Cancer-intrinsic immune evasion mechanisms and pleiotropy are a barrier to cancer immunotherapy. This is apparent in certain highly fatal cancers, including high-grade gliomas and glioblastomas (GBM). In this study, we evaluated two murine syngeneic glioma models (GL261 and CT2A) as preclinical models for human GBM using functional genetic screens, single-cell transcriptomics and machine learning approaches. Through CRISPR genome-wide co-culture killing screens with various immune cells (cytotoxic T cells, natural killer cells, and macrophages), we identified three key cancer-intrinsic evasion mechanisms: NFκB signaling, autophagy/endosome machinery, and chromatin remodeling. Additional fitness screens identified dependencies in murine gliomas that partially recapitulated those seen in human GBM (e.g., UFMylation).
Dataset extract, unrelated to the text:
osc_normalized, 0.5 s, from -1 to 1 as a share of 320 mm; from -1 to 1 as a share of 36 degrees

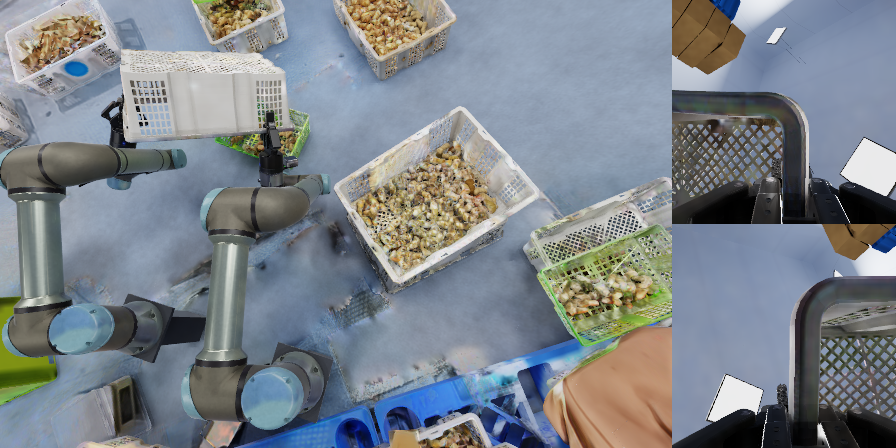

Our single-cell analyses showed that different glioma models exhibited distinct immune infiltration patterns and recapitulated key immune gene programs observed in human GBM, including hypoxia, interferon, and TNF signaling. Moreover, in vivo orthotopic tumor engraftment was associated with phenotypic shifts and changes in proliferative capacity, with murine tumors recapitulating the intratumoral heterogeneity observed in human GBM, exhibiting propensities for developmental- and mesenchymal-like phenotypes. Notably, we observed common transcription factors and cofactors shared with human GBM, including developmental (Nfia and Tcf4), mesenchymal (Prrx1 and Wwtr1), as well as cycling-associated genes (Bub3, Cenpa, Bard1, Brca1, and Mis18bp1). Perturbation of these genes led to reciprocal phenotypic shifts suggesting intrinsic feedback mechanisms that balance in vivo cellular states. Finally, we used a machine-learning approach to identify two distinct immune evasion gene programs, one of which represents a clinically-relevant phenotype and delineates a subpopulation of stem-like glioma cells that predict response to immune checkpoint inhibition in human patients. This comprehensive characterization helps bridge the gap between murine glioma models and human GBM, providing valuable insights for future therapeutic development.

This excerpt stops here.